A review of Bed by Elizabeth Metzger

Reviewed by Michael Kleiza 

Bed
by Elizabeth Metzger
Tupelo Press
Nov 21, ISBN: 978-1-946482-60-0, Paperback,

There is a loneliness to the poems in Bed. A plea to find oneself, to discover where to go, yet there is an isolation that frames the lines in this chapbook. The author, Elizabeth Metzger, conceived the poems while bed-ridden due to two difficult pregnancies. 

Consider the bed as a place where we spend a good portion of our lives. We sleep and dream, are intimate in it with ourselves or with partners, give birth in it, die in it. There is joy and there is sadness. We also do the mundane in it: reading, watching television, communicating on smart phones. The bed is a central part of our lives that in many ways we take for granted. 

Within the spare and taut words, the compact lines that the author fashions in her poetry are found grief, love, intimacy, spirituality, death, yet an emotional distance and mystery (lots of it). In fact, it is mystery that has kept this reviewer off-balance throughout the book, as in the lines: “Wind from nowhere / It did not get up / from its snoring carriage / or offer me a bottled / sense of the near future.” Her lines are simple, their meaning complex. Close reading is required to get to the hub of each poem; if there is a hub. As Metzger writes, “I stayed off center”, echoing the words of Gertrude Stein who declared, “There is no use in a center.”

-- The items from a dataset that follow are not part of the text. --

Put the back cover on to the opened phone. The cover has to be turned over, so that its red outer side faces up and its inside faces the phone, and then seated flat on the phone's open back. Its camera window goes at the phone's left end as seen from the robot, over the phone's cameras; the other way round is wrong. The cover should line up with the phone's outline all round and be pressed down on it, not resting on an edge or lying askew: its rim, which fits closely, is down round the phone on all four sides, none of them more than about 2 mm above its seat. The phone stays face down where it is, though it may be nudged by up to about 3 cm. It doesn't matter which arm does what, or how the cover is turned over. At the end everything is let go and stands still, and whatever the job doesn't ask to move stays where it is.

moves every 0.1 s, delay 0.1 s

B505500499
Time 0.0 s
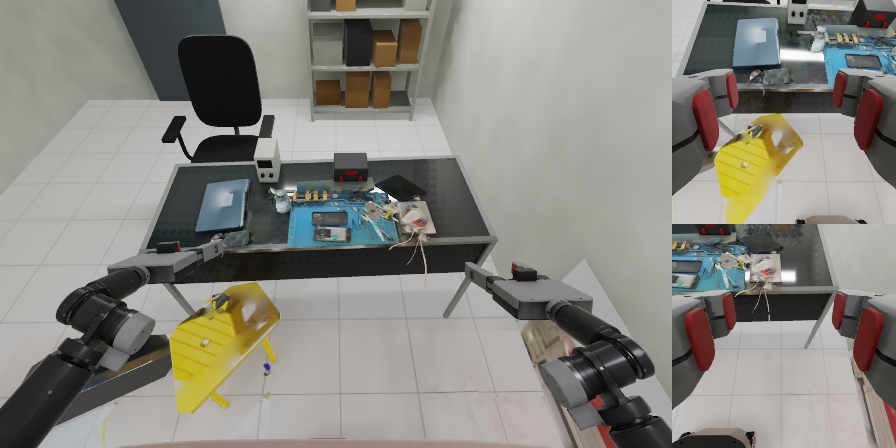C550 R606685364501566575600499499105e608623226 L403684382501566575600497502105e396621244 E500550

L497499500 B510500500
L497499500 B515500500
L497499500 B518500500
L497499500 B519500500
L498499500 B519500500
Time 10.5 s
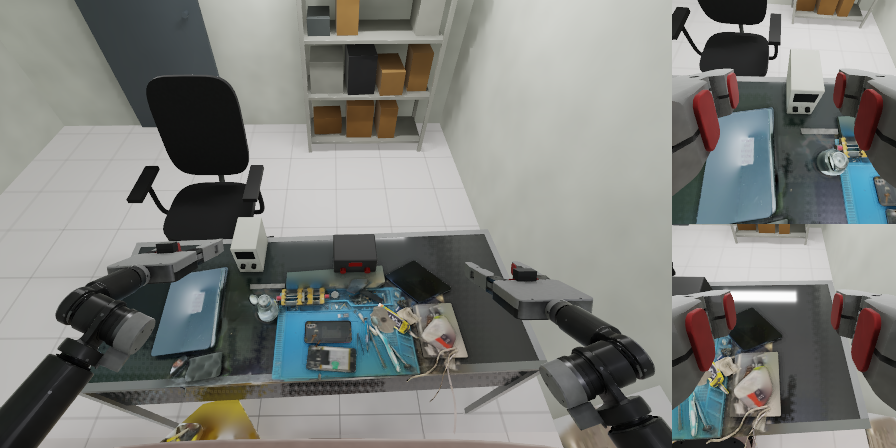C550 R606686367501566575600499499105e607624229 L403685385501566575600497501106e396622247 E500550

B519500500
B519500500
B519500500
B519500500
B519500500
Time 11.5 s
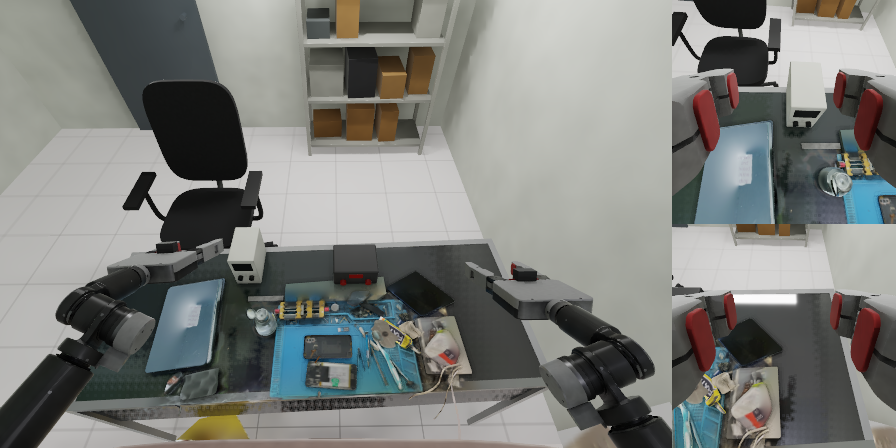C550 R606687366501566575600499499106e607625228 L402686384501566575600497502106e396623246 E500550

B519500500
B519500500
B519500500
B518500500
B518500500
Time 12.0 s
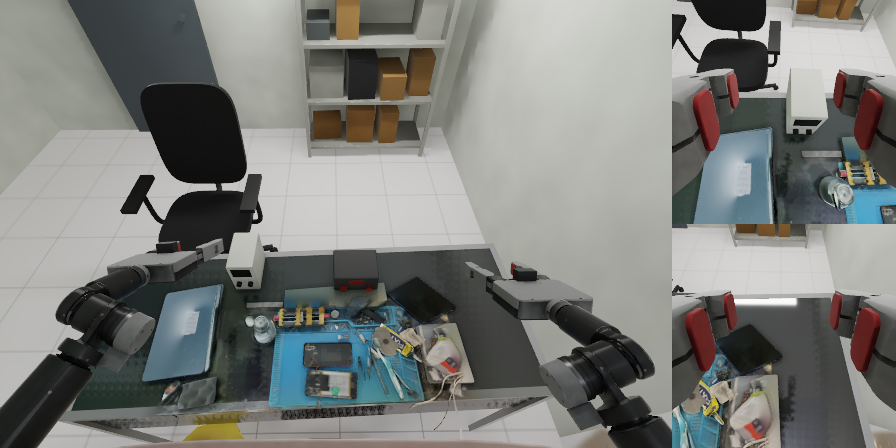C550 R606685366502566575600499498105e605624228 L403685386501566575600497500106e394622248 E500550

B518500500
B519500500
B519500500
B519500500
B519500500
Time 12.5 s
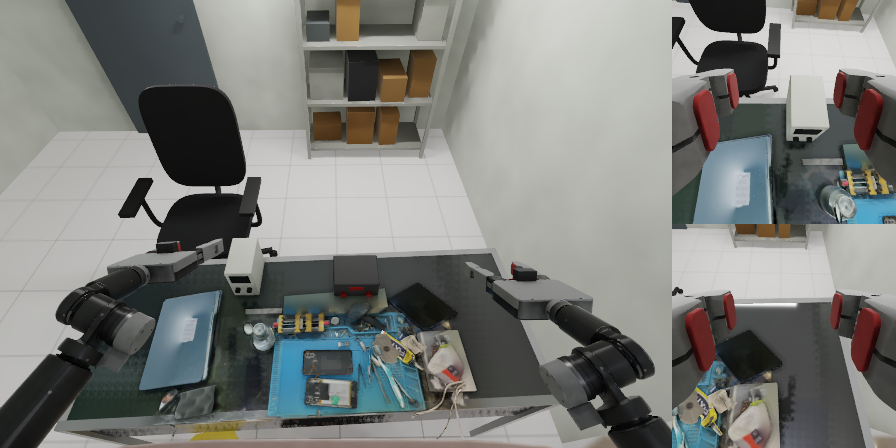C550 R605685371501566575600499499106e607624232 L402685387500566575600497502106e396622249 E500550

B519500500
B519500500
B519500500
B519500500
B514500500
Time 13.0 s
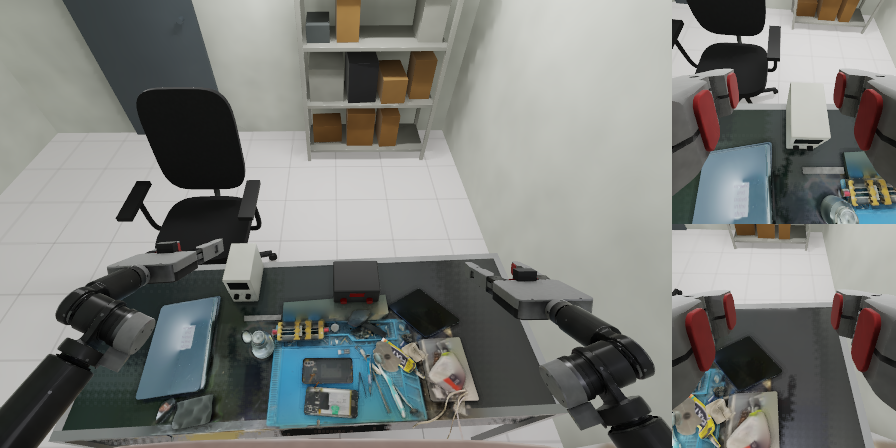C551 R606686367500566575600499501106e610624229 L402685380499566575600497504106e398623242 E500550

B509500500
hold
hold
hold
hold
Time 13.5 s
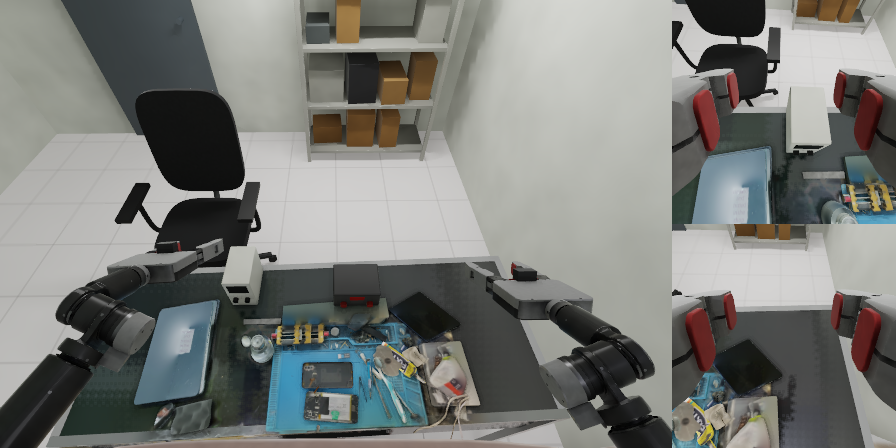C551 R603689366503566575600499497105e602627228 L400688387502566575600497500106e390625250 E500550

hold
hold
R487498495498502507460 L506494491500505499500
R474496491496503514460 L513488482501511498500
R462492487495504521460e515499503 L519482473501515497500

Also, there are lives wished for but not wanted, as in her poem “Won Exit”: “In one or two lives / I opened the door with the prize / only to find the prize was not worth the life” or, lives wished for and wanted as in this offering from, “You’ve Been on Earth So Long Already”: “All my life all I’ve wanted was to be myself / and someone else. Not theirs but them.” 

There are expectations not met: 
Once there was nobody left to love 
a family had me

My mother made a steeple with her hands
that folded open to reveal no people.

In the example of this simple little game that parents play with their children perhaps at bedtime, the disappointment the child feels towards the mother is almost palpable, isn’t it? Or, could it be that this is a teaching moment for the child that says she should not expect a perfect world; that things are not always as they appear.

There are thoughts of leaving this earth:

Of everyone I’ve met

on earth I always find 
they got here first

and will they teach me 
their good reason for staying?

There is not the implication of taking one’s own life here, just the thought that the people she has met are of an age older (and perhaps wiser) who she can ask, or who may be able to ”teach” her the advantages of why she should stay. That Metzger uses “earth” assumes another place where one can go. A place that is perhaps less disappointing. Maybe a place of spirituality. The matter-of-fact use of the word “staying”, an innocuous term in this context, is also an indication of the weight given to the thought

There is an epiphany of isolation:

See I have been alone and didn’t know it
waiting on the inside glass
of a trafficked world

The above lines are from her poem “The God Incentive”. There is religious context here. The isolation is from perhaps having been brought up in a home where religion is important. Where the image of a god has been used to protect (indoctrinate) the child.  But the child, now an adult, keeps “him a theory / but bring him down / once in a while” like the rain. 

But, are not the author’s experiences deftly put into words similar to all who toil on this planet? Those who deal in the day to day grind of life, swallowing the grit shoved at them by others. Have they not thought these thoughts, felt these emotions at some point? To say no is to be lying to oneself or to be a Pollyanna. Metzger brings out the truth of who we are, what we feel in our secret heart.

About the reviewer: Michael Kleiza was born in Montreal, and now lives in Guelph with his partner Susan Kelly. Michael’s poems have been published in various anthologies and magazines. His poem “Remembrance Song” was chosen as a finalist for the William Collins Canadian Poetry Prize presented by Descant magazine. He has read his poetry at many venues, including The Fringe of the Eden Mills Writers’ Festival, the Hillside Festival and the Art Bar in Toronto. He is an alumnus of the Wired Writing program at the Banff Centre for Creativity and Innovation in Alberta. His debut collection of poetry, A Poet on the Moon, was published by Vocamus Press in 2015.